At the time, Slater and Gordon special counsel Nathan Rapoport said the Australian government banned commissions to financial advisers for new members through its Future of Financial Advice reforms because it was clear they were not in members’ best interests.

“Ever since, Colonial continued to pay commissions with respect to existing members under what became known as the ‘grandfathering exception’, and because of this, it continued charging those members higher fees,” Mr Rapoport said.

“The Hayne report found there was no justification for continuing to pay commissions to financial advisers. We agree. Paying these commissions – and as a result charging members higher fees – ripped hundreds of millions of dollars out of members’ retirement savings to profit the financial advisers or the licensees they worked for who were not required to provide any services in exchange.

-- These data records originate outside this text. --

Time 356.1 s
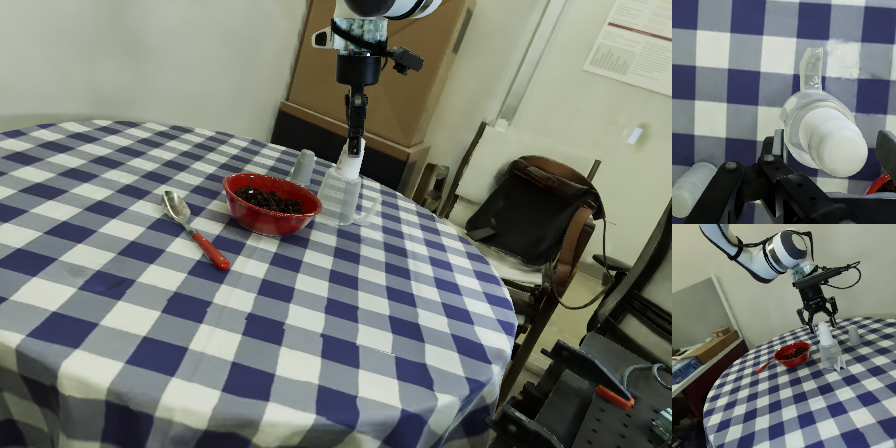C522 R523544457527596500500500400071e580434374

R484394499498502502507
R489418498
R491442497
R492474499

“We allege that Colonial should have stopped paying the commissions for all its members and reduced their fees accordingly, as it properly did for new members.

“At the royal commission, Colonial accepted that some of its conduct fell below community standards and expectations. This is an understatement. We believe Colonial’s conduct was in breach of the law and it should be held to account and required to compensate its members.”

Slater and Gordon is also pursuing Commonwealth Bank and Colonial First State in a separate group proceeding for breaching the trust of superannuation fund members by investing members’ retirement savings with its parent bank, even though the bank did not offer the best interest rates.